Le but n’est pas de faire des millions juste pour le principe. Mais l’argent permet de donner vie à sa vision. Sans argent, on ne peut rien faire même si on a des intentions magnifiques. C’est un outil qui ouvre des possibilités. C’est aussi un moyen d’avoir plus d’impact.

En fait, la question est super difficile, car la réponse n’est pas oui ou non. En fait, tout dépend de la place que l’on donne à l’argent, et surtout ce que l’on en fait. En soi, l’argent n’est ni bien, ni mal. Il ne faut pas en vouloir peu juste à cause d’un blocage.
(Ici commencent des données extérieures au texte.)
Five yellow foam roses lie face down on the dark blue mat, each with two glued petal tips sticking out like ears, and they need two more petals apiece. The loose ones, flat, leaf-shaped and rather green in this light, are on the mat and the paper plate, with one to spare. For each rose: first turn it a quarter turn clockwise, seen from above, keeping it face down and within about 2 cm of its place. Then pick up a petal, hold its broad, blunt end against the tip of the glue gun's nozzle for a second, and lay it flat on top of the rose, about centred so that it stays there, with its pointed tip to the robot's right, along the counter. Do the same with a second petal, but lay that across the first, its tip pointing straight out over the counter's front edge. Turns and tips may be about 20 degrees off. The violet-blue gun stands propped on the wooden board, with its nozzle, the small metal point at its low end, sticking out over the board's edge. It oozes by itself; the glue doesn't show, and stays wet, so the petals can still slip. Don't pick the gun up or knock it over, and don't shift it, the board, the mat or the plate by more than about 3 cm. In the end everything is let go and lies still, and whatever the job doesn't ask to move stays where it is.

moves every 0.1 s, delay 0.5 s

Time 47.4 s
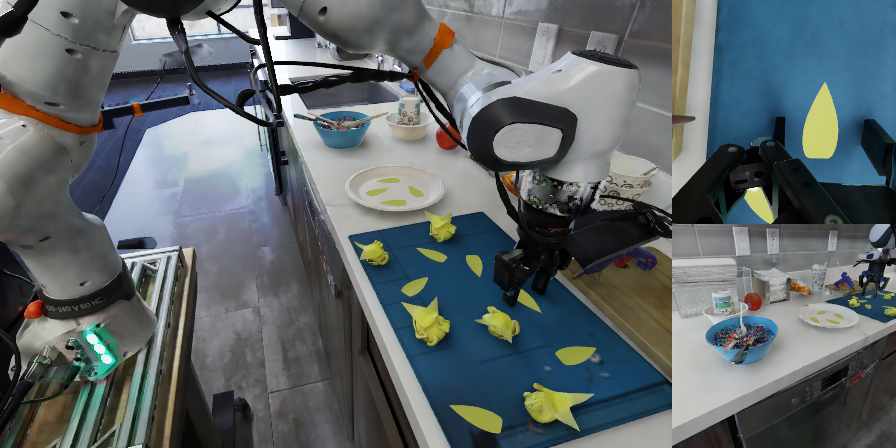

L’ambition ne se résume pas à l’argent, mais il y a un lien dans la mesure où il s’agit d’un moyen pour concrétiser sa vision. 

Le mot de la fin ?

Aimeric : La vision évolue en même temps que l’on fait tomber nos croyances, nos blocages et on arrive à voir de plus en plus grand. On ouvre des portes que l’on imagine même pas. L’ambition, c’est aussi arriver à bouger avec sa vision.

Laurie : Rien n’est écrit ou prédéfini à l’avance ! Il n’y a pas de norme. La réalité, c’est ce que tu choisis de faire. On a le pouvoir à 2000% sur nos vies et nos actions. Tout part de nos pensées et de nos croyances, c’est un travail hyper challengeant, mais à chaque fois tu te rapproches de qui tu es vraiment et tu te nettoies des conditionnements que tu as reçu. L’entrepreneuriat est un outil de développement personnel extraordinaire.